Nostalgia for the golden age of the serials made him revive his archvillain, the Clutching Hand (who had not died in 1915), for a 1934 novel. A new film serial followed in 1936.

Having retained creative control, Reeve wrote a new Kennedy novel in which the detective tried to determine the value of astrology in solving the mystery. The results were inconclusive, and the contest between science and pseudoscience was ruled a draw. Readers of 1936 were more sophisticated than those of 1910, and the novel was not a success.

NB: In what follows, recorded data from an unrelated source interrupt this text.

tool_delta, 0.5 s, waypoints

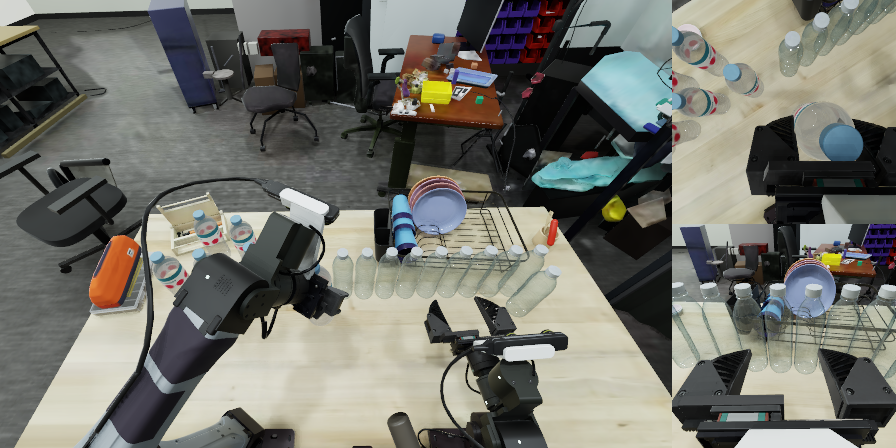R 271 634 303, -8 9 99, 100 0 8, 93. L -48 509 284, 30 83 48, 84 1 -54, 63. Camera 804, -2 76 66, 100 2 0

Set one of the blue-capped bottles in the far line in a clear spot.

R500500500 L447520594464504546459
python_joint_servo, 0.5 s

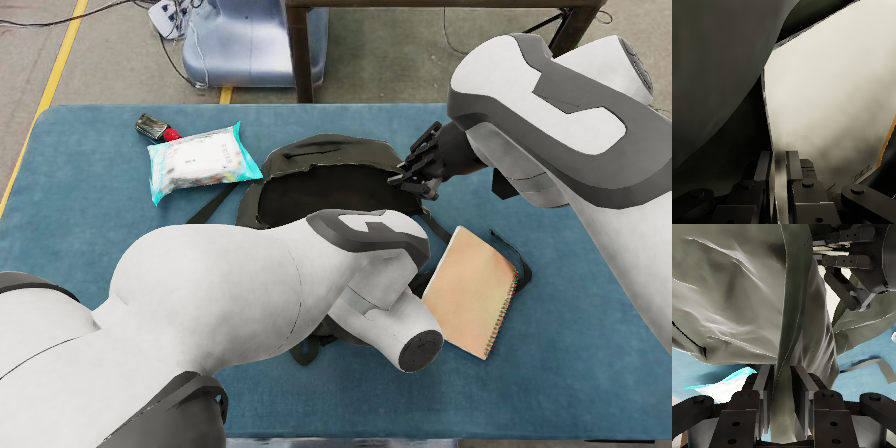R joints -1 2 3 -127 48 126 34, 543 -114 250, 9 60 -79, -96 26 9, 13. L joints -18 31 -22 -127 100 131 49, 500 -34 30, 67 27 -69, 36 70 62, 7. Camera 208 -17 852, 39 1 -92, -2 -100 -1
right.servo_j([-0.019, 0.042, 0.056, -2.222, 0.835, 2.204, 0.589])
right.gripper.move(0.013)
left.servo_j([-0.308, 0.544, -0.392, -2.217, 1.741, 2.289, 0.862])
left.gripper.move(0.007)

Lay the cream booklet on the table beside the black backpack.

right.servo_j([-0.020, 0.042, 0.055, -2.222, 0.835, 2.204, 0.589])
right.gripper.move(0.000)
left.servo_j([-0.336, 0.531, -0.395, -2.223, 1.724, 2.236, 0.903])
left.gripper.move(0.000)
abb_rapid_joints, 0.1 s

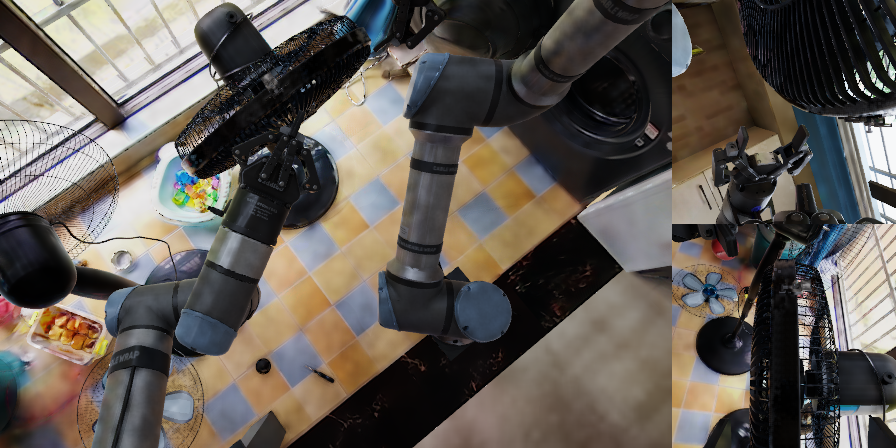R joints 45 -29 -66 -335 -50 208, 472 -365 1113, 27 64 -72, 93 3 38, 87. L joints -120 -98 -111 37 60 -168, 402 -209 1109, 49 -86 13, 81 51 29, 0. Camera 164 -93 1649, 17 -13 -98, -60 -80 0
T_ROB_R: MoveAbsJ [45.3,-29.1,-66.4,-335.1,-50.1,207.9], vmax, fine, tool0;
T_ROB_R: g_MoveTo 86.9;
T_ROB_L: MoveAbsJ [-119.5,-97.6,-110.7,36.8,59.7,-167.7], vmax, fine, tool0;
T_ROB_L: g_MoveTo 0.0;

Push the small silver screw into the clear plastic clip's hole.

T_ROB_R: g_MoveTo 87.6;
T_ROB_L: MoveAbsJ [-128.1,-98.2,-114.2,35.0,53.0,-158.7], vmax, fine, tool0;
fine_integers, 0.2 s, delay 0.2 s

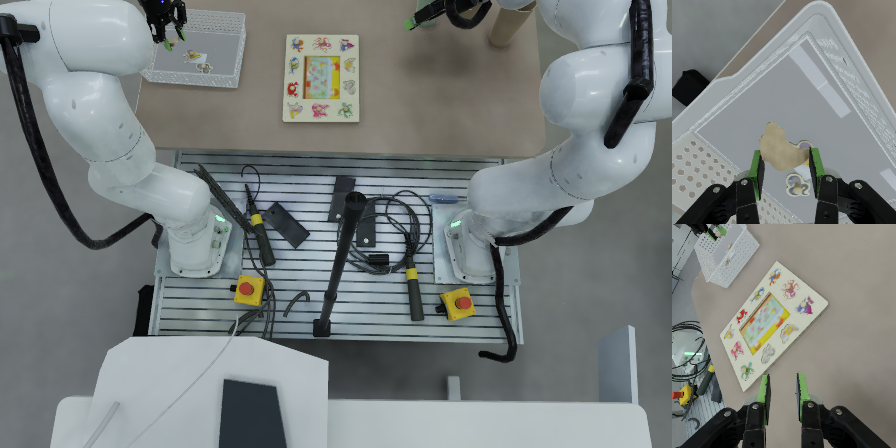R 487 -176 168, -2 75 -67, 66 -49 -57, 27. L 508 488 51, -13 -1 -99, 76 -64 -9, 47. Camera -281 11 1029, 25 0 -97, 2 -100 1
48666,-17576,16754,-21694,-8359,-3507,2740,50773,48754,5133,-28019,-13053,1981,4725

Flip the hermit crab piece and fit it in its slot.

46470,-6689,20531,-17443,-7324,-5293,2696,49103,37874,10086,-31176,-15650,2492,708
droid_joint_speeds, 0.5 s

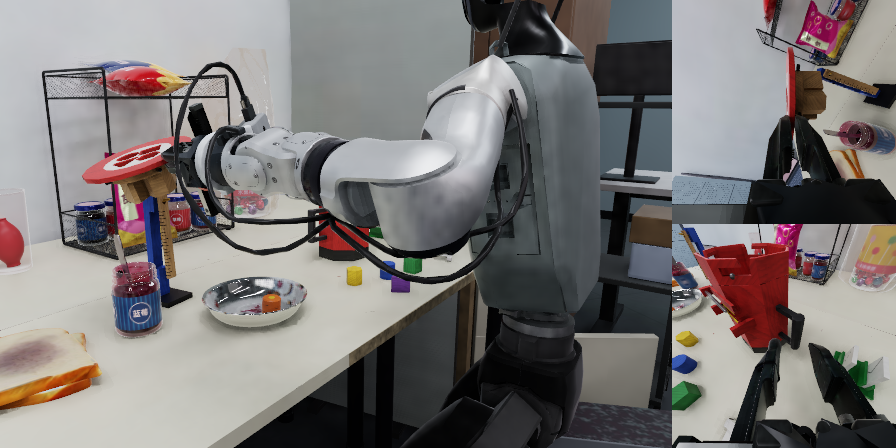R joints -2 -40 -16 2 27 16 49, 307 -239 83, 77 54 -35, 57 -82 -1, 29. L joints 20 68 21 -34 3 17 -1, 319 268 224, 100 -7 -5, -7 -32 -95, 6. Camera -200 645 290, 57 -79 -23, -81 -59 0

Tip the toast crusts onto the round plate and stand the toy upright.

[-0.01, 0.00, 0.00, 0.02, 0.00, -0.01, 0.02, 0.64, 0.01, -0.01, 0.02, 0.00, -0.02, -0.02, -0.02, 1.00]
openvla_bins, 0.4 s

Reeve’s real contribution to the detective story lies in his portraits of the scientific marvels of his day, the social settings, and the relationships between rich and poor, banker and burglar, society matron and ingenue, which live in his simple prose. Craig Kennedy still represents the science of detection as it was understood in a less sophisticated world.

Principal Series Characters:

  • Craig Kennedy , a professor of chemistry at an unnamed New York City university, uses the tools of science to solve mysteries and confront crimes committed with scientific devices. He treats most of his clients, as he treats his cases, with scientific detachment.
  • Walter Jameson , a journalist with the New York Star, narrates most of the Kennedy stories. He and Kennedy were college roommates and still share an apartment. His air of perpetual astonishment at his colleague’s ability makes him the perfect foil.
  • Inspector Barney O’Connor , who rises to the rank of first deputy commissioner of the New York Police Department as a result of Kennedy’s successes, consults the professor on a regular basis.

Bibliography

Cox, J. Randolph. “A Reading of Reeve: Some Thoughts on the Creator of Craig Kennedy.” The Armchair Detective 11 (January, 1978): 28-33. A critical examination of Reeve and his crime-solving chemistry professor.

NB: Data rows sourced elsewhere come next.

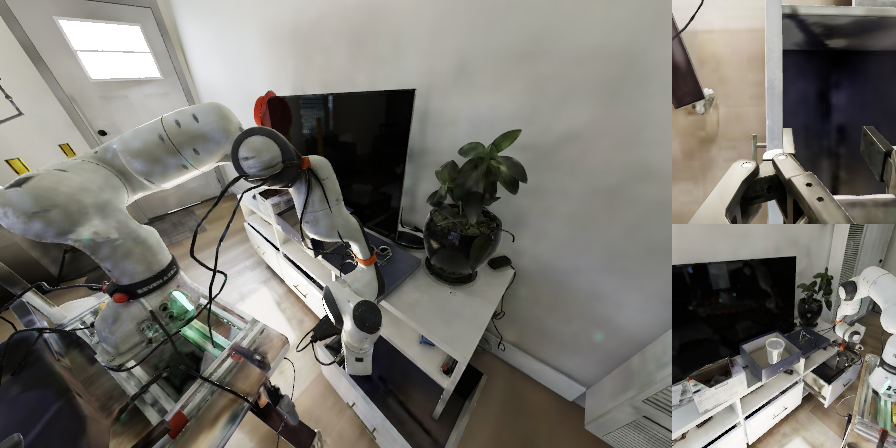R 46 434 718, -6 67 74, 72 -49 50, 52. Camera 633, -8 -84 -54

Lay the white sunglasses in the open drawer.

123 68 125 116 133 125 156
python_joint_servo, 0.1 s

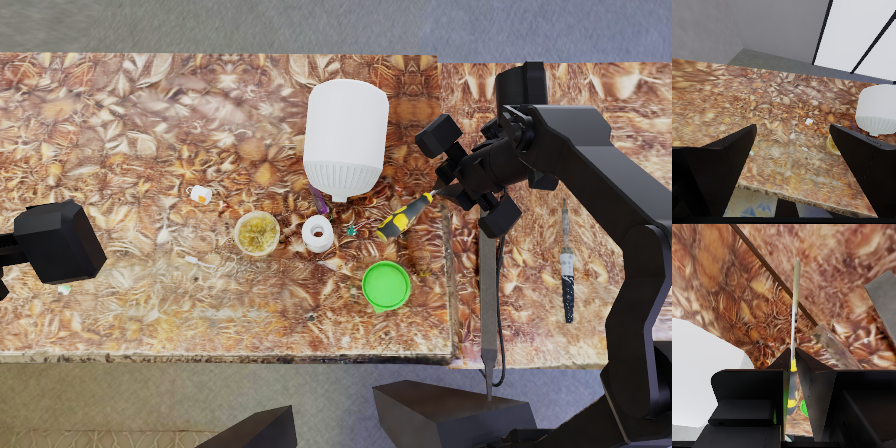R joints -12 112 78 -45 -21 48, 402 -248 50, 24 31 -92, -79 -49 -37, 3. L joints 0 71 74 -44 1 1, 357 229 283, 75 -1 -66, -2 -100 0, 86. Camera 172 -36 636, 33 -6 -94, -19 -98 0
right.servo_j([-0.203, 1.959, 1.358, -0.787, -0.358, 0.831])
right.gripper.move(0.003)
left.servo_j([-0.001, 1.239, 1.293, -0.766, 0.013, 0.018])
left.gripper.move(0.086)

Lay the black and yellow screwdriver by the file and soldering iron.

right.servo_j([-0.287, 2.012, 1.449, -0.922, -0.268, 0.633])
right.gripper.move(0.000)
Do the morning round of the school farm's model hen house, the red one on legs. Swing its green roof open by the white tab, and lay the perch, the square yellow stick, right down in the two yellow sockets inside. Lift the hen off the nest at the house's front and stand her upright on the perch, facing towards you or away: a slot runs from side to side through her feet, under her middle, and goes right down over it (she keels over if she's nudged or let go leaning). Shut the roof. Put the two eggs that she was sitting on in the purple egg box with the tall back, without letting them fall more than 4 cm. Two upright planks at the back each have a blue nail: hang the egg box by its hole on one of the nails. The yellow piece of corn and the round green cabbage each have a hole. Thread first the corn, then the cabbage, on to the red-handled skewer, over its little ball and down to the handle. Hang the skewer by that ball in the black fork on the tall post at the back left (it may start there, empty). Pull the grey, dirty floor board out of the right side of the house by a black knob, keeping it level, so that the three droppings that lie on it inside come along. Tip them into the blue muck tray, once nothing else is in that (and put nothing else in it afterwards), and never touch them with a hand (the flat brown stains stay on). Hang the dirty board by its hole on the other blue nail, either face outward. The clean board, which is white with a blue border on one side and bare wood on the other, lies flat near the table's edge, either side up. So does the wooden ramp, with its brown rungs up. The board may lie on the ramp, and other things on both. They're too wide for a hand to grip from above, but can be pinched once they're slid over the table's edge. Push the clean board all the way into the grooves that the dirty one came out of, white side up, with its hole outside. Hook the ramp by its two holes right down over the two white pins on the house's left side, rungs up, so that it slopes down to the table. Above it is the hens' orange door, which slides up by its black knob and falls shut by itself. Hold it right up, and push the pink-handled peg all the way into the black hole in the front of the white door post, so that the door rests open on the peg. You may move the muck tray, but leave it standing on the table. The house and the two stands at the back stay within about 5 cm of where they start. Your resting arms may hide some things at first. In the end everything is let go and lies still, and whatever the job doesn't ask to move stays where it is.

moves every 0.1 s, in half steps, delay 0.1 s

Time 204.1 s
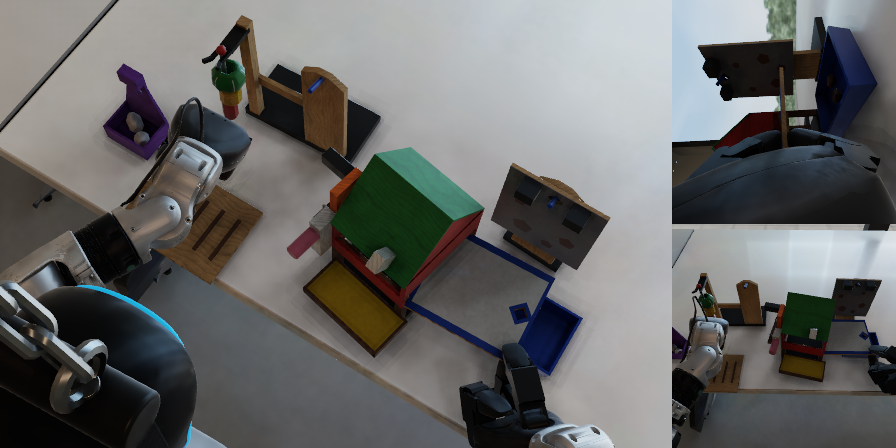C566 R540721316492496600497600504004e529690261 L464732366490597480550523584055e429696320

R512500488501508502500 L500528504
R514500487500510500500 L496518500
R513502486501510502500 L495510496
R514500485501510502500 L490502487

Frank, Lawrence. Victorian Detective Fiction and the Nature of Evidence: The Scientific Investigations of Poe, Dickens, and Doyle. New York: Palgrave Macmillan, 2003. Study of Reeve’s immediate precursors and influences in the representative of science being used to solve crimes.

Harwood, John. “Arthur B. Reeve and the American Sherlock Holmes.” The Armchair Detective 10 (October, 1977): 354-357. Brief reading of Craig Kennedy’s use of science in relation to Sherlock Holmes’s own forensic scientific method.

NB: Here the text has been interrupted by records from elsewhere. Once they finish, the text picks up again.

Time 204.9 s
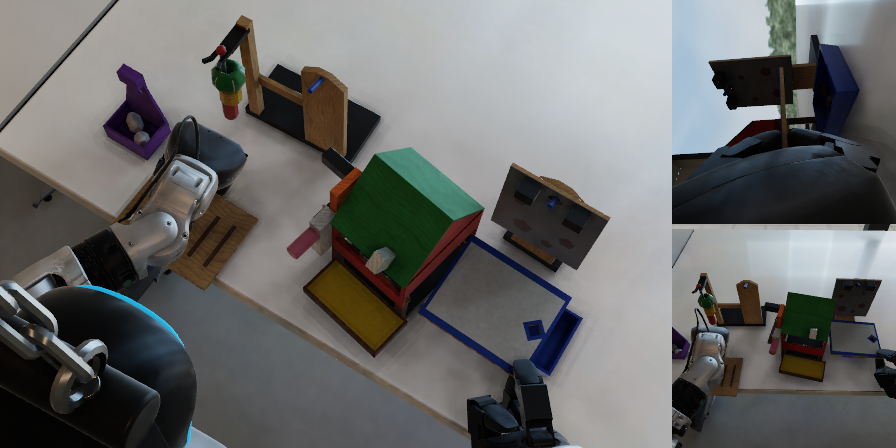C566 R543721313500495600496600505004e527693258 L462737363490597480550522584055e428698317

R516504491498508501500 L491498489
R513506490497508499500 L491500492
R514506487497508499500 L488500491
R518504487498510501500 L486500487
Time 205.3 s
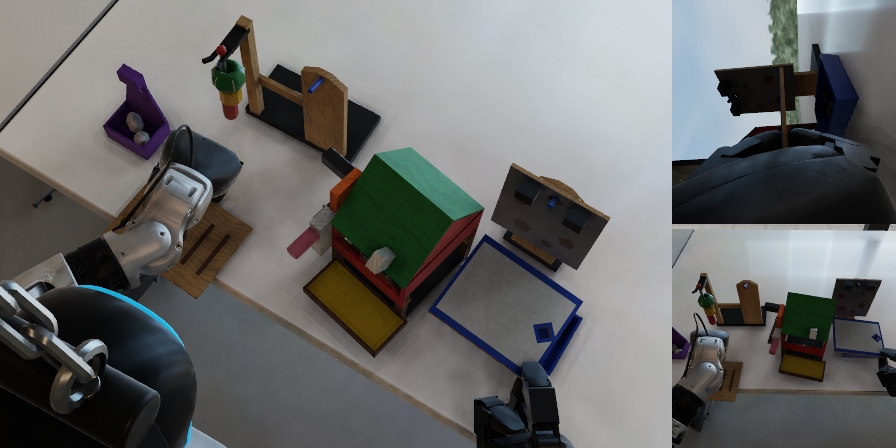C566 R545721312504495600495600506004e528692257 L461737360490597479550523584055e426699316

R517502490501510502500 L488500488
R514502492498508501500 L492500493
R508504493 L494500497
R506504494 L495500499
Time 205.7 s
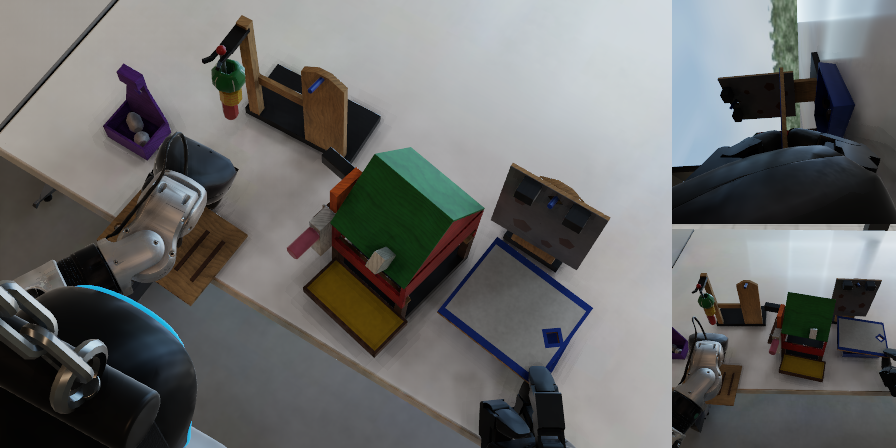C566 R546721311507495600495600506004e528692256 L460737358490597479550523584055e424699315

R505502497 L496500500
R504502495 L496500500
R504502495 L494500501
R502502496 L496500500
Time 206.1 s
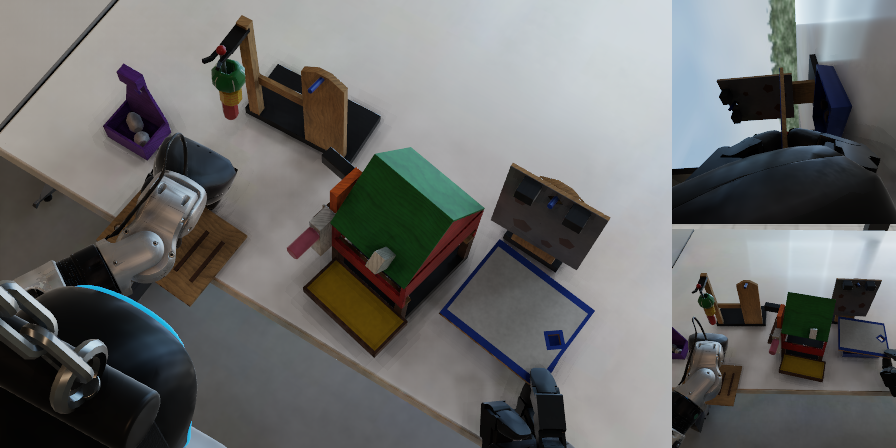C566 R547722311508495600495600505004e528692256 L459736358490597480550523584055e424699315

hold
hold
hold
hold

Moskowitz, Sam. “Crime: From Sherlock to Spaceships.” In Strange Horizons: The Spectrum of Science Fiction. New York: Scribner, 1976. Looks at Reeve’s work at the intersection of mystery and science fiction.

Panek, LeRoy Lad. The Origins of the American Detective Story. Jefferson, N.C.: McFarland, 2006. Study of the beginnings and establishment of American detective-fiction conventions that focuses on the replacement of the police by the private detective and the place of forensic science in the genre; provides perspective for understanding Reeve’s work.

Thomas, Ronald R. Detective Fiction and the Rise of Forensic Science. New York: Cambridge University Press, 1999. Study of the mutual influence of mystery authors and forensic scientists on each other that sheds light on Reeve’s work. Bibliographic references and index.